Et Nekliludov comprit soudain que cela devait être fatalement ainsi. Et il comprit que, si la société et l’ordre social continuaient à exister, ce n’était point grâce aux magistrats avec leur cruauté, mais au contraire malgré eux, et parce que, à côté d’eux, les hommes continuaient à avoir pitié l’un de l’autre et à s’aimer l’un l’autre.

L’Évangile avait enfin parlé au cœur de Nekhludov, s’était révélé à lui comme à tout homme qui consent à le lire. Et Nekhludov résolut d’en lire encore quelques pages. Il prit le Discours sur la Montagne, qui, de tout temps, l’avait beaucoup touché. Mais, cette fois, en le lisant, il découvrit que ce discours n’était pas simplement un recueil de nobles pensées et d’images émouvantes, exposant un idéal moral à peu près irréalisable. Il s’aperçut que le Discours sur la Montagne ne contenait que des préceptes tout à fait clairs, simples, pratiques, faciles à appliquer, et dont l’application aurait aussitôt pour conséquence de créer une société humaine absolument nouvelle, supprimant toute violence et toute injustice, et, dans la mesure permise à la faiblesse humaine, inaugurant sur la terre le Royaume des Cieux.

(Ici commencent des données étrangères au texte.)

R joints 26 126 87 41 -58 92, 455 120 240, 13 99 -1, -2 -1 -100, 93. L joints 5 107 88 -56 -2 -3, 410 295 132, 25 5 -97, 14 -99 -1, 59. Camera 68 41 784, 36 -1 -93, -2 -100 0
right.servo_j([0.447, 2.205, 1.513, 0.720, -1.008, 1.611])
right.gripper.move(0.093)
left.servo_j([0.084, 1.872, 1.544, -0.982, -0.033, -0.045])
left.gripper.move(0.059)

Ces préceptes étaient au nombre de cinq :


Le premier consistait à dire que l’homme non seulement ne devait pas tuer un autre homme, son frère, mais ne devait pas s’irriter contre lui, ne devait pas l’accuser, le mépriser ; et que, s’il s’était querelle avec un autre homme, il devait se réconcilier avec lui avant d’offrir aucun don à Dieu, c’est-à-dire avant de s’unir à Dieu par la prière du cœur.